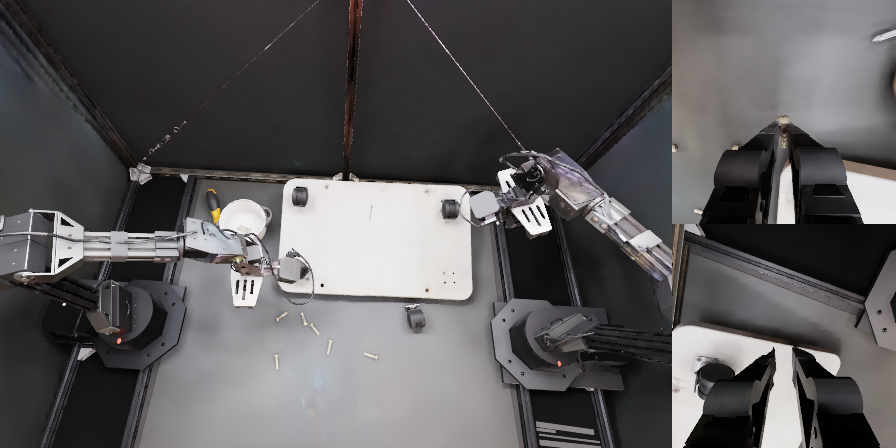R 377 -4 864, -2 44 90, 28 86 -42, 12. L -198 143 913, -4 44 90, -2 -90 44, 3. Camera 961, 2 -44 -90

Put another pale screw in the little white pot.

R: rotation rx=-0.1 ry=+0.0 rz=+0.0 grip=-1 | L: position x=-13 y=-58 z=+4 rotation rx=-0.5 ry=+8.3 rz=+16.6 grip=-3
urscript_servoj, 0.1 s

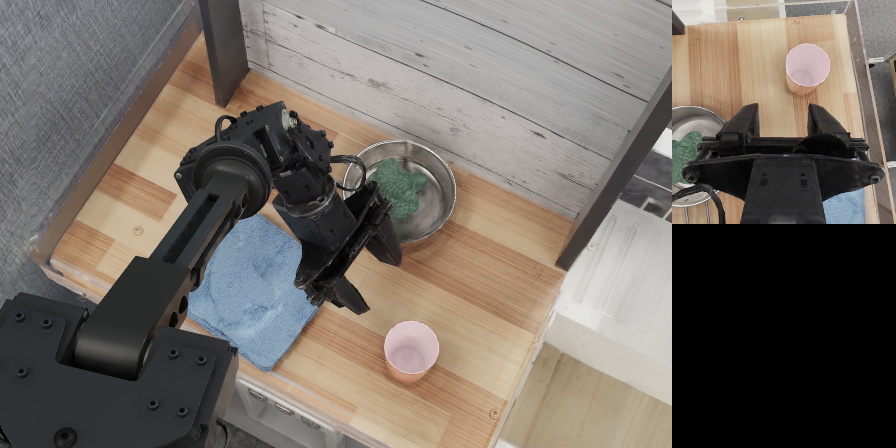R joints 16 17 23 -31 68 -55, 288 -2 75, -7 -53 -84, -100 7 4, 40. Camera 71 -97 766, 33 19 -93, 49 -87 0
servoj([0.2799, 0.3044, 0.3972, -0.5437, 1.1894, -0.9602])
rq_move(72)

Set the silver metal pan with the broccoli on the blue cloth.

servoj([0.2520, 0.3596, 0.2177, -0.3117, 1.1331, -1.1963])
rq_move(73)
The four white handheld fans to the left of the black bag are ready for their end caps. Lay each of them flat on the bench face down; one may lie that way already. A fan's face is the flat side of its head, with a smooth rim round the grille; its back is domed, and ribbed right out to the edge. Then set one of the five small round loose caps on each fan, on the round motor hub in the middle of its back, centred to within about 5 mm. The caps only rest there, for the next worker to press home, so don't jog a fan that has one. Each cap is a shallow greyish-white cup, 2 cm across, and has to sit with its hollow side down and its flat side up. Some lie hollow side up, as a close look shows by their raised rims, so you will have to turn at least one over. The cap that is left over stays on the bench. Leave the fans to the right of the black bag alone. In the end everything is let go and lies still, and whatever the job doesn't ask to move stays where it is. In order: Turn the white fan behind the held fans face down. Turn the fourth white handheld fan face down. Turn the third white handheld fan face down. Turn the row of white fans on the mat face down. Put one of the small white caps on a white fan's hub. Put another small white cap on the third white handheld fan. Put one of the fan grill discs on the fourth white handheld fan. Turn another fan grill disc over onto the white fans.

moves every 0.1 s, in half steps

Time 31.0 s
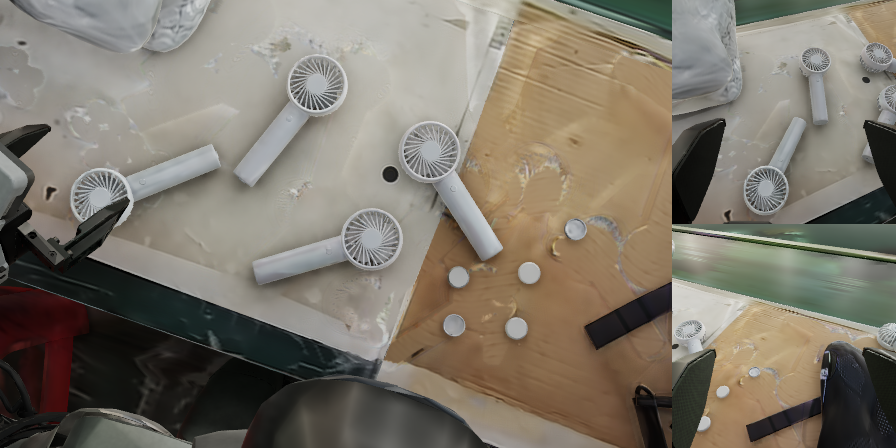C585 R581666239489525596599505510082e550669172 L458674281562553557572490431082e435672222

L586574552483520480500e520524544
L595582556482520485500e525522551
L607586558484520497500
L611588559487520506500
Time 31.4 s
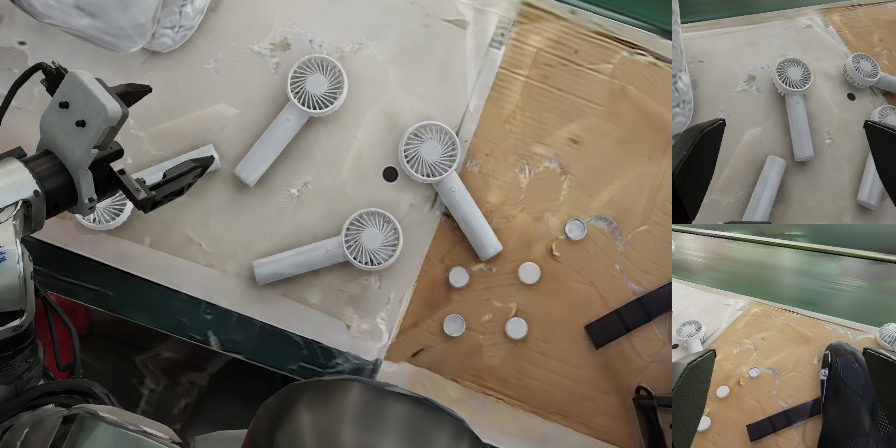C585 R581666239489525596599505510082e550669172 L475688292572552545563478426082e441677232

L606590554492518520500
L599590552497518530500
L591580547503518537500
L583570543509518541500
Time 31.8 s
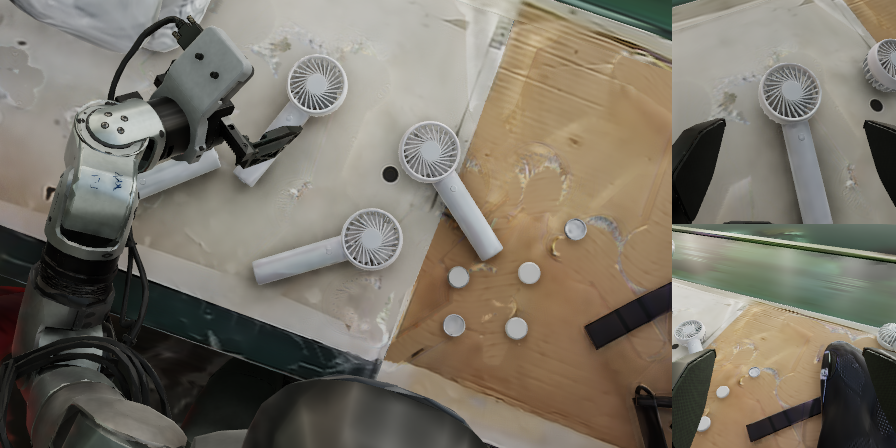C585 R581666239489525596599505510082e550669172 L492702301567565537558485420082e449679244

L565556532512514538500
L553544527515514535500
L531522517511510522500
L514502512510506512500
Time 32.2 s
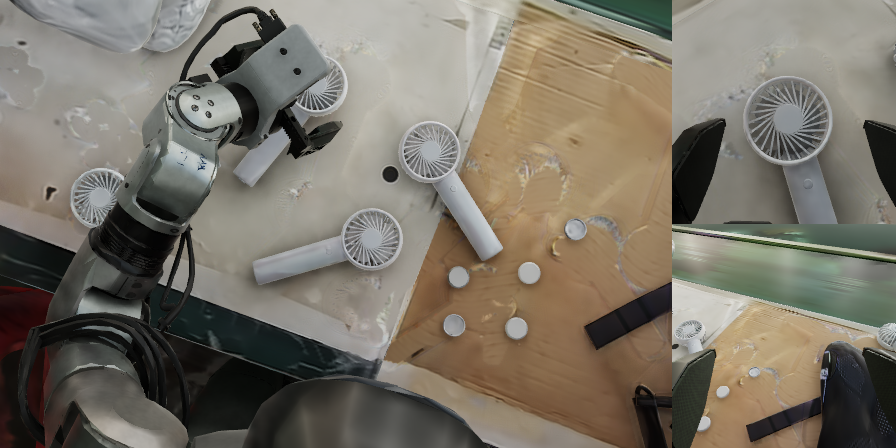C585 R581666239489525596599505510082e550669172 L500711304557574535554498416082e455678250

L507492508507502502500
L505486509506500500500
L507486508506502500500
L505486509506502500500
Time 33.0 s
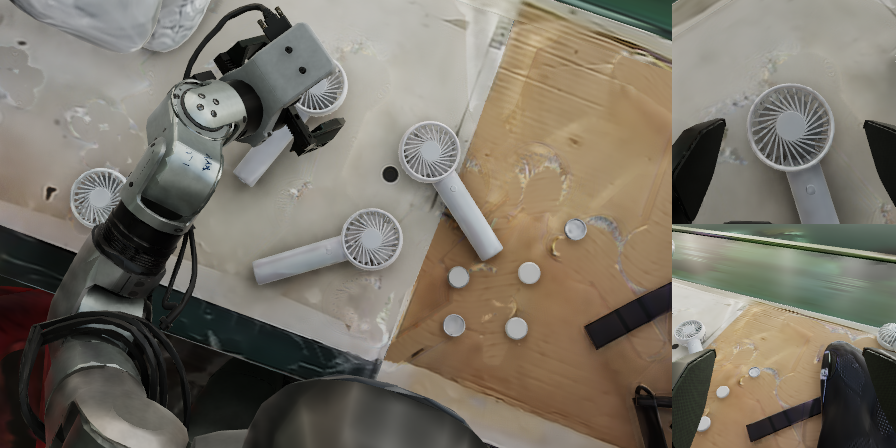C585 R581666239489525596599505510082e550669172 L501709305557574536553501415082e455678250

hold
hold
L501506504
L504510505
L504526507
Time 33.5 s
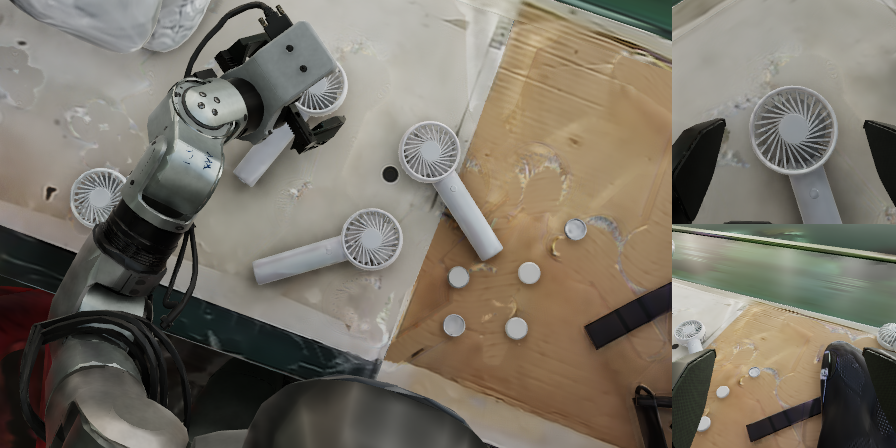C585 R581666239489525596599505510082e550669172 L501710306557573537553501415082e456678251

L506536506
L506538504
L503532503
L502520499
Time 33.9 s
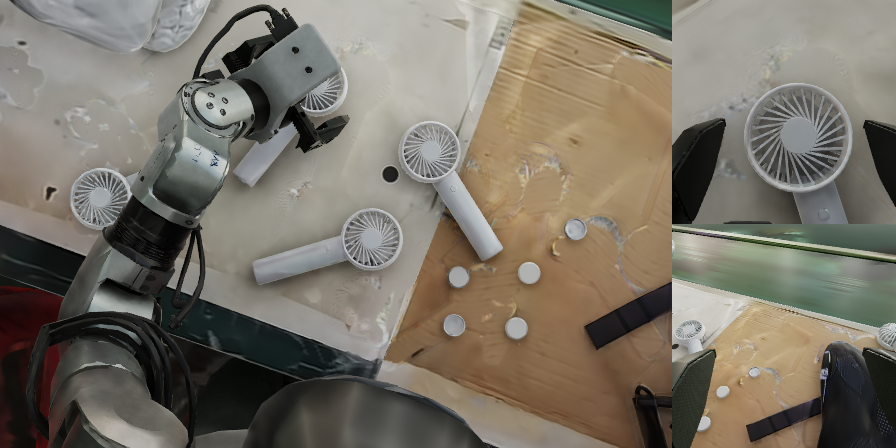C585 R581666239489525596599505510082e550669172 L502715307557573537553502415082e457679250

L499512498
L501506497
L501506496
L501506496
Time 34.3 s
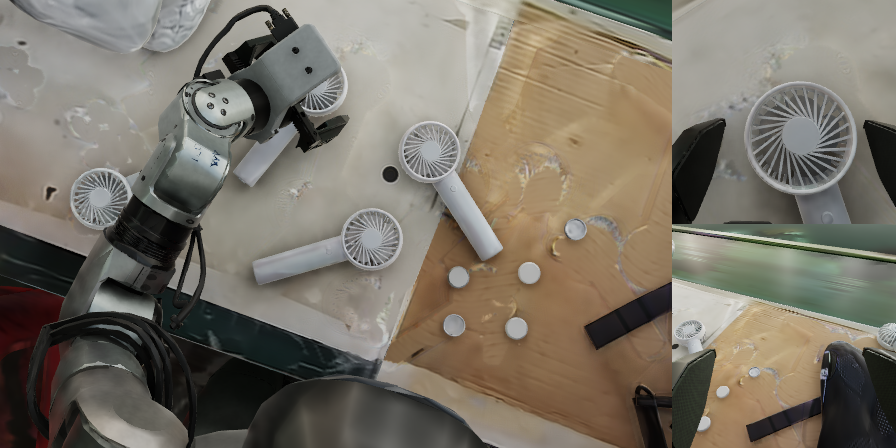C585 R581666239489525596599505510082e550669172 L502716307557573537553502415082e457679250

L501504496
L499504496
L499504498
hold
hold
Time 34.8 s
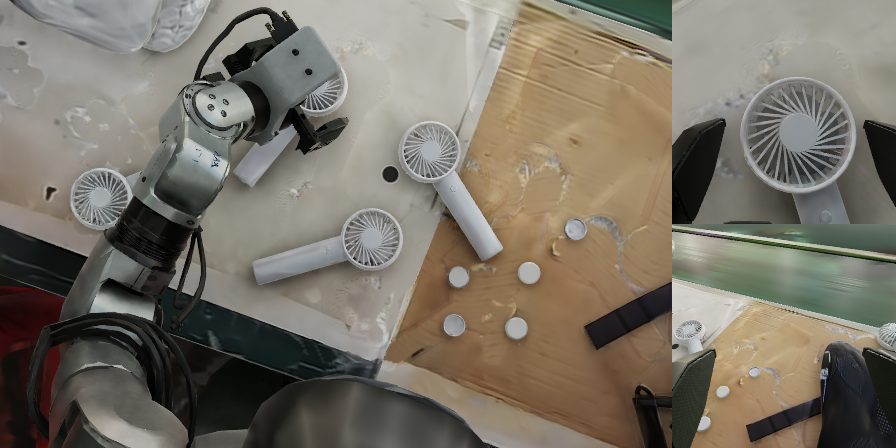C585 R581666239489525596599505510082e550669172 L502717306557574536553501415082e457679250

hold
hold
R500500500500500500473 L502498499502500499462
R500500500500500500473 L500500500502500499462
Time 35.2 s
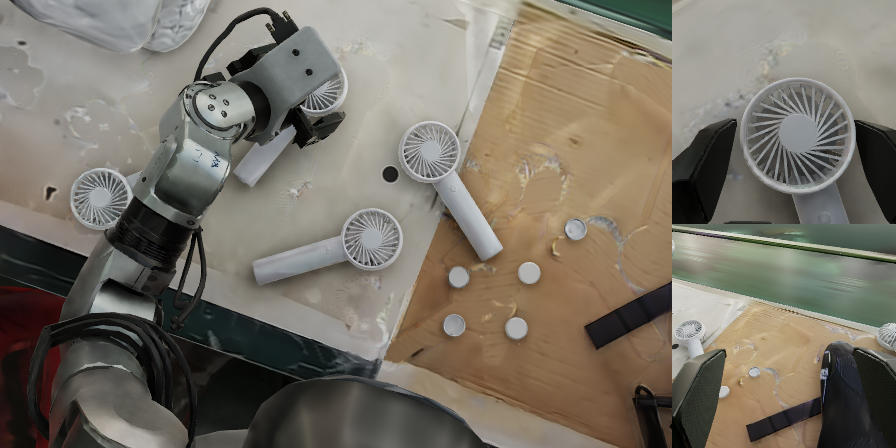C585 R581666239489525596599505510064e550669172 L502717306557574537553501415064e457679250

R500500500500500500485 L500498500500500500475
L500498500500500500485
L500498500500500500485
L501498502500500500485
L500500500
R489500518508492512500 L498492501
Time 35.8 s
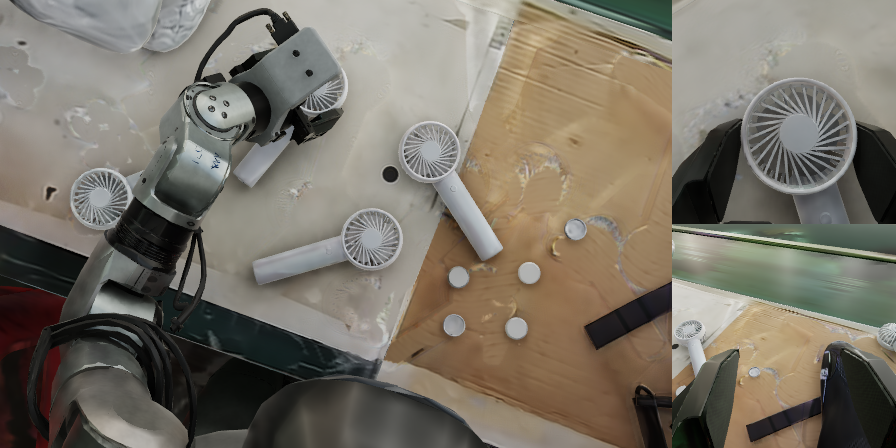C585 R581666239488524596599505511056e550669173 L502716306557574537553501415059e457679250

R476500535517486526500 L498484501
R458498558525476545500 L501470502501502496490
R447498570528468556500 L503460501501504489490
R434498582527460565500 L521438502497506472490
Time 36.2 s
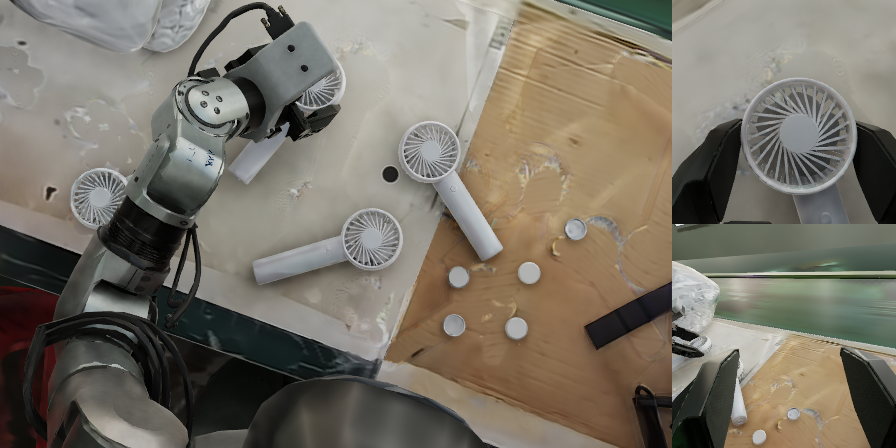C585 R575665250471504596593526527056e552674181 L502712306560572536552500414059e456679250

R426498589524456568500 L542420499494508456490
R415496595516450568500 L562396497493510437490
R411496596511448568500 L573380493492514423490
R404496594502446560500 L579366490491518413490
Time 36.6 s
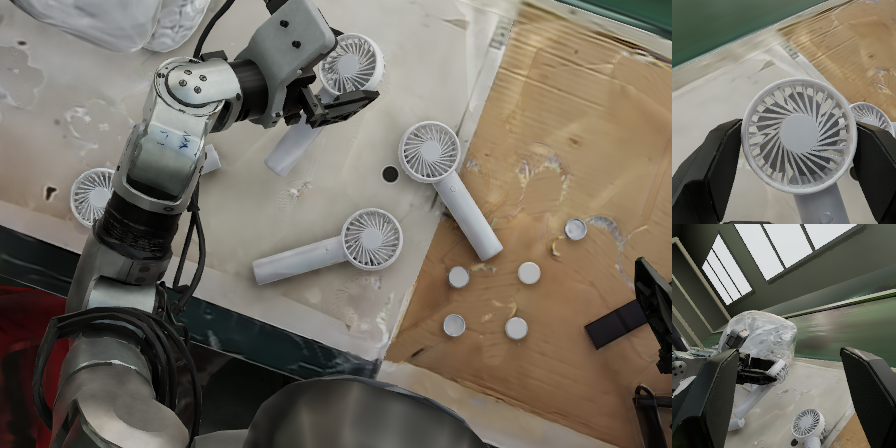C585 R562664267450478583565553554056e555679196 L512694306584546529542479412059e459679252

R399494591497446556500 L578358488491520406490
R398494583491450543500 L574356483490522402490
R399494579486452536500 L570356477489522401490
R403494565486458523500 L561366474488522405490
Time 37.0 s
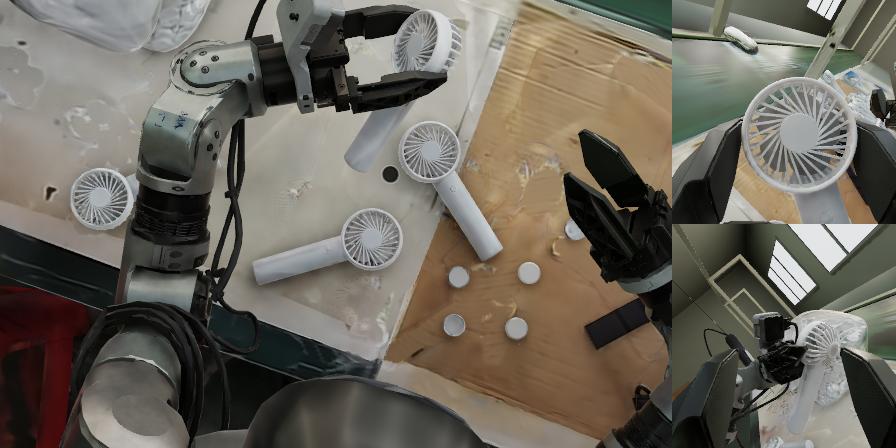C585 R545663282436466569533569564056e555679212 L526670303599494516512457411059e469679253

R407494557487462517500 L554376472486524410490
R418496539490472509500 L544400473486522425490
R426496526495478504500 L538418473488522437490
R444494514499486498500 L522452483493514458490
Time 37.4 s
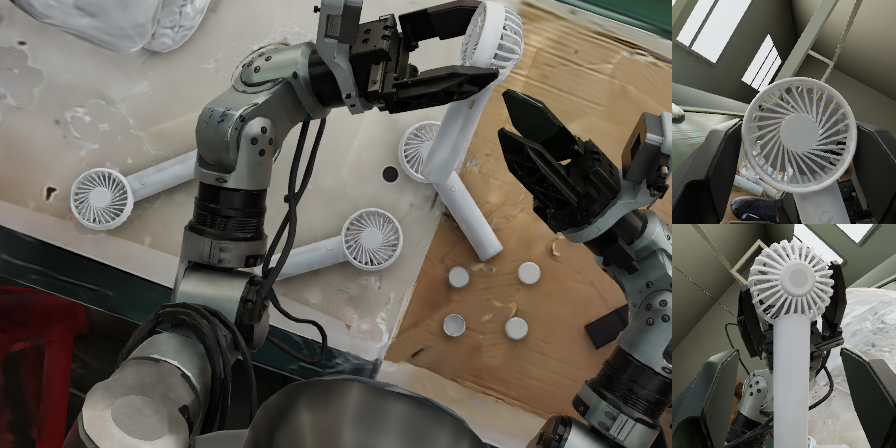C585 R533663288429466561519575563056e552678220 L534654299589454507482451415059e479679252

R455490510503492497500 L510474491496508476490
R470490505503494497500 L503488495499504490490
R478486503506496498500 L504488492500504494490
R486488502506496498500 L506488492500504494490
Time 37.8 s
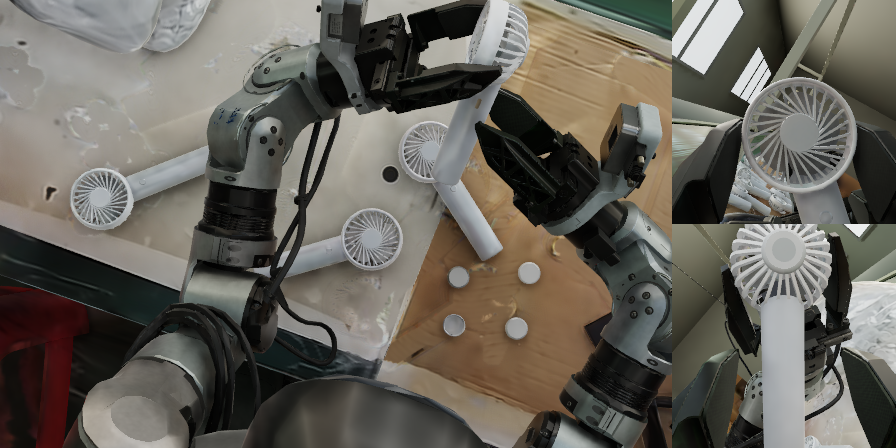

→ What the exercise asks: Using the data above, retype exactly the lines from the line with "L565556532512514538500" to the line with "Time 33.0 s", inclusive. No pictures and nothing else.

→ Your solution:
L565556532512514538500
L553544527515514535500
L531522517511510522500
L514502512510506512500
Time 32.2 s
C585 R581666239489525596599505510082e550669172 L500711304557574535554498416082e455678250

L507492508507502502500
L505486509506500500500
L507486508506502500500
L505486509506502500500
Time 33.0 s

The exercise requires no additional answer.